Der Prozess gegen Warlam Babinitsch hatte zwei Tage gedauert. Der Verteidiger hatte auf Geistesgestörtheit plädiert. Die Verfahrensrichtlinien verlangten, dass die Verteidigung nur mit den Aussagen von der Anklage bestellter Zeugen arbeiten durfte, eigene Zeugen durfte sie nicht aufrufen. Nesterow war kein Anwalt, aber er musste auch keiner sein, um zu verstehen, welch ungeheurer Vorteil der Anklage damit in die Hand gespielt wurde. In Babi-nitschs Fall sollte die Verteidigung die Geistesgestörtheit beweisen, ohne auf einen einzigen Zeugen zurückgreifen zu können, der nicht vorher schon von der Anklage präpariert worden war. Da im Krankenhaus Nr. 379 keine Psychologen beschäftigt waren, hatte die Anklage einen Arzt ohne Fachkenntnisse bestimmt, sein Urteil abzugeben. Der Arzt hatte zu Protokoll gegeben, Warlam Babinitsch kenne den Unterschied zwischen richtig und falsch und wisse auch, dass Mord falsch sei. Die Intelligenz des Angeklagten sei zwar begrenzt, aber ausreichend, um einen Begriff wie Verbrechen zu verstehen, denn immerhin habe er bei seiner Verhaftung ja geäußert: Ich bin dermaßen in Schwierigkeiten.
Der Verteidigung blieb anschließend nichts anderes übrig, als denselben Arzt noch einmal in den Zeugenstand zu rufen, damit er nun die gegenteilige Meinung vertrete. Warlam Babinitsch war schuldig gesprochen worden. Nesterow hatte einen maschinengeschriebenen Brief erhalten, in dem bestätigt wurde, dass der Siebzehnjährige auf Knien gestorben war, getötet durch einen Schuss in den Hinterkopf.
Doktor Tjapkins Fall hatte noch weniger Zeit in Anspruch genommen, kaum einen Tag. Seine Frau hatte ausgesagt, er sei gewalttätig, seine krankhaften Phantasien beschrieben und behauptet, der einzige Grund, warum sie nichts gesagt habe, sei die Furcht um ihr eigenes Leben und das ihrer kleinen Kinder gewesen. Außerdem hatte sie vor dem Richter erklärt, sie habe sich von ihrer Religion losgesagt, dem Judentum. Sie wolle ihre Kinder zu aufrechten Kommunisten erziehen. Als Gegenleistung für diese Aussage hatte man sie nach Schachty umgesiedelt, eine Stadt in der Ukraine, wo sie ihr Leben ohne das Stigma des Verbrechens, das ihr Mann begangen hatte, weiterleben konnte. Und da jenseits von Wualsk niemand von diesem Verbrechen erfahren hatte, hatte sie noch nicht einmal ihren Namen ändern müssen.
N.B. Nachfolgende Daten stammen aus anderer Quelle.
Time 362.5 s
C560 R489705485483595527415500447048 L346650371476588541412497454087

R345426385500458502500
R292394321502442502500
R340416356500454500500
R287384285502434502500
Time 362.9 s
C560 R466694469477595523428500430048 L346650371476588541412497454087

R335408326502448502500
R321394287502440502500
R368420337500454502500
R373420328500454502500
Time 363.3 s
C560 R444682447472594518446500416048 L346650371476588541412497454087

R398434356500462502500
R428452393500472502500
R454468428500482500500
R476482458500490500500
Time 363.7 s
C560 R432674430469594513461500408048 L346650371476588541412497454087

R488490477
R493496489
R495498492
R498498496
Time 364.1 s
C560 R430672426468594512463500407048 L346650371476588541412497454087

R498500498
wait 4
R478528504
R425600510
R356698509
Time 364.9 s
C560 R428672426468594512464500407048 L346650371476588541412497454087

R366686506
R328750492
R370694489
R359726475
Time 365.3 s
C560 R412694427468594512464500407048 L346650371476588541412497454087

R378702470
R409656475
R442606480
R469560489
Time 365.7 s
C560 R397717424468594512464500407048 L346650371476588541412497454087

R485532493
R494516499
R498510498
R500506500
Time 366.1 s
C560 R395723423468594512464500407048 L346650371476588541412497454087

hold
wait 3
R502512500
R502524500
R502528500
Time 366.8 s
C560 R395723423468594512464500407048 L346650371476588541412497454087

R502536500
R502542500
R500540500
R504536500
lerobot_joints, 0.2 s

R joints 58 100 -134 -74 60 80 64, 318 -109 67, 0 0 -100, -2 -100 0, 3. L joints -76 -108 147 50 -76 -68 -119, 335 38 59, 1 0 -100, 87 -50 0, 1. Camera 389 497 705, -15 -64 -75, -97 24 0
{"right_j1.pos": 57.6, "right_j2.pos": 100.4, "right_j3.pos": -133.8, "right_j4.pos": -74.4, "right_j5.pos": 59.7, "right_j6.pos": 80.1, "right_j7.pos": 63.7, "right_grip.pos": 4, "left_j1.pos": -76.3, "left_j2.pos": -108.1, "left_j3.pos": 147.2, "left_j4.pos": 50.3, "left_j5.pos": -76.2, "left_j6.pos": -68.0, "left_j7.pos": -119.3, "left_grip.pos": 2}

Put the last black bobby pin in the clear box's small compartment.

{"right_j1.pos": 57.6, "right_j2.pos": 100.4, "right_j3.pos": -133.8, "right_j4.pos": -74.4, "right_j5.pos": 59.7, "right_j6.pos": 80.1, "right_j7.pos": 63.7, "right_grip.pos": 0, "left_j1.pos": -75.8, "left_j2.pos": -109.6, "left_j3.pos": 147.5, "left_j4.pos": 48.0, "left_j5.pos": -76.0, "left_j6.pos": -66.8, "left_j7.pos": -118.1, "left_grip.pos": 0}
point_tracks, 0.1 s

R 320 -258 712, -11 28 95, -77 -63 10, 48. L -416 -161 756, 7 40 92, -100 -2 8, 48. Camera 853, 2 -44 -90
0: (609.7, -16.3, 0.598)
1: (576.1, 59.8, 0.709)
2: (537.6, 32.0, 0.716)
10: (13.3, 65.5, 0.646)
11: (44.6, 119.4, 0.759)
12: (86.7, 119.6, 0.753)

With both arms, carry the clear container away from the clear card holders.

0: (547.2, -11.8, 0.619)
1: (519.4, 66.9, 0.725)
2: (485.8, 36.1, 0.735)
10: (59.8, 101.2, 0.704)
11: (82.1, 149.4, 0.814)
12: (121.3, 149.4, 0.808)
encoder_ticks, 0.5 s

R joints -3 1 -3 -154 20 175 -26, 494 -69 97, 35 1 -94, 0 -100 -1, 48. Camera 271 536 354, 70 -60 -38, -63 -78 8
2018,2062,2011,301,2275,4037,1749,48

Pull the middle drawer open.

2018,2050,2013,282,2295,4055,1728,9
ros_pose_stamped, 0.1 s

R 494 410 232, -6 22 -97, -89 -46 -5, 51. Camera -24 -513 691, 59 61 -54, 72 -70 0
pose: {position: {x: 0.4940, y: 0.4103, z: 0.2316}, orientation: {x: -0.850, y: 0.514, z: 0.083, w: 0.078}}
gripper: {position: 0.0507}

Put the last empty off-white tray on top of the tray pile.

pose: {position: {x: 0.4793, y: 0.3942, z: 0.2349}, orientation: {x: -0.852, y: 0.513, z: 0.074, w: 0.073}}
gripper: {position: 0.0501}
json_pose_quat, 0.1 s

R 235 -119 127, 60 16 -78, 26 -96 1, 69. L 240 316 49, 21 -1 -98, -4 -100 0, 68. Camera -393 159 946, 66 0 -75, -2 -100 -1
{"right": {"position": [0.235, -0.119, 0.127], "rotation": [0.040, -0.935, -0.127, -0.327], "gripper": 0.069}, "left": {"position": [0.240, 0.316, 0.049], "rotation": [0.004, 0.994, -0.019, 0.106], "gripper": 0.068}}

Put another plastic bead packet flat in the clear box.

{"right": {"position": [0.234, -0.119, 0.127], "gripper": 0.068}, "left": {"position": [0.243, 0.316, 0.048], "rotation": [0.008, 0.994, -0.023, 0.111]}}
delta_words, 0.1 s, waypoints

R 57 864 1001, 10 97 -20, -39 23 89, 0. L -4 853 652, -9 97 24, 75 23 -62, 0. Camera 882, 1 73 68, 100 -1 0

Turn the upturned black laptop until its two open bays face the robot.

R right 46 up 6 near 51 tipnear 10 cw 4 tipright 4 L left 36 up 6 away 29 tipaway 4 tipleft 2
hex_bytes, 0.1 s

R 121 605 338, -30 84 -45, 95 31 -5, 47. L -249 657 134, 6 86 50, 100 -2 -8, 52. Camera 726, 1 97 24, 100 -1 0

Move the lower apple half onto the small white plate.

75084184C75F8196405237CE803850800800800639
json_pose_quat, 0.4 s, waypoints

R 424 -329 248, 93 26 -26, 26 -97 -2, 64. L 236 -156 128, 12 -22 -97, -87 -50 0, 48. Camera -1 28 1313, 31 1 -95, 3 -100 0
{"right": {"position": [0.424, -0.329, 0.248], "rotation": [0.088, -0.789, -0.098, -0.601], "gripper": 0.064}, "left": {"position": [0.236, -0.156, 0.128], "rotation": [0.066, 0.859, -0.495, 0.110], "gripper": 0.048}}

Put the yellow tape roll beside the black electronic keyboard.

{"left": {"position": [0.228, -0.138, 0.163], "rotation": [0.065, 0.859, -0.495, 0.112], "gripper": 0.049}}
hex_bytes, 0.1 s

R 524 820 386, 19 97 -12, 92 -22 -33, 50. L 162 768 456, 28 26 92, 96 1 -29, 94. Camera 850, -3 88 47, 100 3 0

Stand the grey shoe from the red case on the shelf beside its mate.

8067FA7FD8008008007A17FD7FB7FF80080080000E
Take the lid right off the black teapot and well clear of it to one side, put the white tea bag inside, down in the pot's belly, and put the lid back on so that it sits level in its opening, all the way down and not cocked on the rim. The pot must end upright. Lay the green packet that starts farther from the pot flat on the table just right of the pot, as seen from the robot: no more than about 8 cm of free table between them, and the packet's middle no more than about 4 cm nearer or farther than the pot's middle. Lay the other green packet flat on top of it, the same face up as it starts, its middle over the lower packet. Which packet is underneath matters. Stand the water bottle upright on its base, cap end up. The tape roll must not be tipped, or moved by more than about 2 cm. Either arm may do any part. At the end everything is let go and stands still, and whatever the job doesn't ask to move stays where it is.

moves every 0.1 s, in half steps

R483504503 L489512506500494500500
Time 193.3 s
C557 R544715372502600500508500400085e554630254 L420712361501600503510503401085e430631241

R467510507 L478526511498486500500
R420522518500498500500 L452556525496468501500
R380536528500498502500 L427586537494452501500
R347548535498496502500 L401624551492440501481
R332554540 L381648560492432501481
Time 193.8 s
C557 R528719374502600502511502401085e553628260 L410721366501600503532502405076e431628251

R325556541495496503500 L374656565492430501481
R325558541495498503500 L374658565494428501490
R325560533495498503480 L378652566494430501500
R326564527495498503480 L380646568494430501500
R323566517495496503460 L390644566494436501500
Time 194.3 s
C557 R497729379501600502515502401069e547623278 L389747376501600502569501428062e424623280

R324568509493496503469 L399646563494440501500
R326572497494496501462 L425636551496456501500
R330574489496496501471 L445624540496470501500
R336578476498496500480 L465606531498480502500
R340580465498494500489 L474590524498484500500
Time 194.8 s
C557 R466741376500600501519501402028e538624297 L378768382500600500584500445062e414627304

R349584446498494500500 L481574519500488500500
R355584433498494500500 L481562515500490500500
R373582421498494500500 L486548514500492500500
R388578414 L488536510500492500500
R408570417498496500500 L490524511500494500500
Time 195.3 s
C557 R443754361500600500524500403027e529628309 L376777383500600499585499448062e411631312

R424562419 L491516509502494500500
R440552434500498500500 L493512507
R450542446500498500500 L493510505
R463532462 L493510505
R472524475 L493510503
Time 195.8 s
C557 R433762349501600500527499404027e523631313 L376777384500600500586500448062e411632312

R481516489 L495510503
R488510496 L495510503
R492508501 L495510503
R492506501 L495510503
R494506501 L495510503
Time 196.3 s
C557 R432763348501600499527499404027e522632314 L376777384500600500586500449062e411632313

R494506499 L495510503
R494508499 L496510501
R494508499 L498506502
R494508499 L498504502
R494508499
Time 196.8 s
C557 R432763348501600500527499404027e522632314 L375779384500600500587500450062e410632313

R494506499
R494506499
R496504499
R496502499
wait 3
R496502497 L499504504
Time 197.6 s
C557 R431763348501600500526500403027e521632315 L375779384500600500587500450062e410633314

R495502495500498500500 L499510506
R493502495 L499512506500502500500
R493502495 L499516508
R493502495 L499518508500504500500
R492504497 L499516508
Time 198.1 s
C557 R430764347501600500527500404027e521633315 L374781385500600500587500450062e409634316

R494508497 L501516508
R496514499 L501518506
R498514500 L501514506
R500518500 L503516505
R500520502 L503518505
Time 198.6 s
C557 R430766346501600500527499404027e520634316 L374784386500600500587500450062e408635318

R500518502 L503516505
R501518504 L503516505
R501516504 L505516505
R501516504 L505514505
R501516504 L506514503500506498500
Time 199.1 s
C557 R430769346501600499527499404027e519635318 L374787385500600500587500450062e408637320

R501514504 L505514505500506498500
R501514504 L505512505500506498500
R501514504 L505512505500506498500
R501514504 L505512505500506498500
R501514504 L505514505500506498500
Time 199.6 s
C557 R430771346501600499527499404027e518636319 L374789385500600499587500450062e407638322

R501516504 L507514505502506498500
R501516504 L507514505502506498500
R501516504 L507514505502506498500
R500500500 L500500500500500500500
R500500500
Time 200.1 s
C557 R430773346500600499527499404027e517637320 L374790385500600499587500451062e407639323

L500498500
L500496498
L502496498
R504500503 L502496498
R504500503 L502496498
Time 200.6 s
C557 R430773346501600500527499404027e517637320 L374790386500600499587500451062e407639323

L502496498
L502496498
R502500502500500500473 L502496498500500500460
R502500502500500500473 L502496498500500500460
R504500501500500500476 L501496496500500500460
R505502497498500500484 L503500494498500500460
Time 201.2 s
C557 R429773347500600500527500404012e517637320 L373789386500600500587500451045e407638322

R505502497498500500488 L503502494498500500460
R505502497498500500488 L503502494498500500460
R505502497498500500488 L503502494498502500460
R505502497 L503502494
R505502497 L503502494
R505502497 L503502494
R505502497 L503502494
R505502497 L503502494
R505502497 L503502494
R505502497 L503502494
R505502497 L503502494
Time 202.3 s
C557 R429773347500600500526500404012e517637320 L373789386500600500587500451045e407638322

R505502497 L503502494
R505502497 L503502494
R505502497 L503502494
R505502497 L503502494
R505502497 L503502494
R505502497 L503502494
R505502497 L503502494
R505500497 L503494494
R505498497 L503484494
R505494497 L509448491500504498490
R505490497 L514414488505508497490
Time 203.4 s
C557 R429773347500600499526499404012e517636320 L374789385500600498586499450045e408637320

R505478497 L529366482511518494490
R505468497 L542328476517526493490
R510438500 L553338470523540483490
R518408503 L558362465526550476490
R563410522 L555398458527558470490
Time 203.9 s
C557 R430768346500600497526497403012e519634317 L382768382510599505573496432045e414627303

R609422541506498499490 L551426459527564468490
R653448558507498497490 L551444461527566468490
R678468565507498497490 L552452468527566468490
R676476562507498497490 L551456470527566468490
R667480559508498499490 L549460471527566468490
Nachdem diese beiden Fälle abgeschlossen waren, hatte das Gericht sich an die 200 Verfahren gegen Männer gemacht, denen antisowjetisches Verhalten vorgeworfen wurde. Die Homosexuellen waren zu schweren Lagerhaftstrafen zwischen 5 und 25 Jahren verurteilt worden. Um die schiere Anzahl der Fälle flüssig bearbeiten zu können, hatte sich der Richter für das Strafmaß ein Bewertungsschema ausgedacht, das die berufliche Vergangenheit der Angeklagten, die Anzahl ihrer Kinder sowie schließlich die Anzahl der perversen sexuellen Kontakte, die sie angeblich gehabt hatten, mit in Betracht zog. Parteimitglied zu sein wurde zum Nachteil der Angeklagten ausgelegt, denn sie hatten die Partei in Verruf gebracht, obwohl sie es hätten besser wissen müssen. Sie wurden aus der Partei ausgeschlossen. Trotz der Gleichförmigkeit der Verhandlungen hatte Nesterow sie von Anfang bis Ende verfolgt, alle 200. Nachdem der letzte Mann verurteilt war, hatte er den Gerichtssaal verlassen, nur um zu erleben, dass die örtlichen Parteikader ihm auf die Schulter klopften. Gut gemacht! Es war fast sicher, dass er innerhalb der nächsten paar Monate eine neue Wohnung bekommen würde, spätestens aber bis zum Endes des Jahres.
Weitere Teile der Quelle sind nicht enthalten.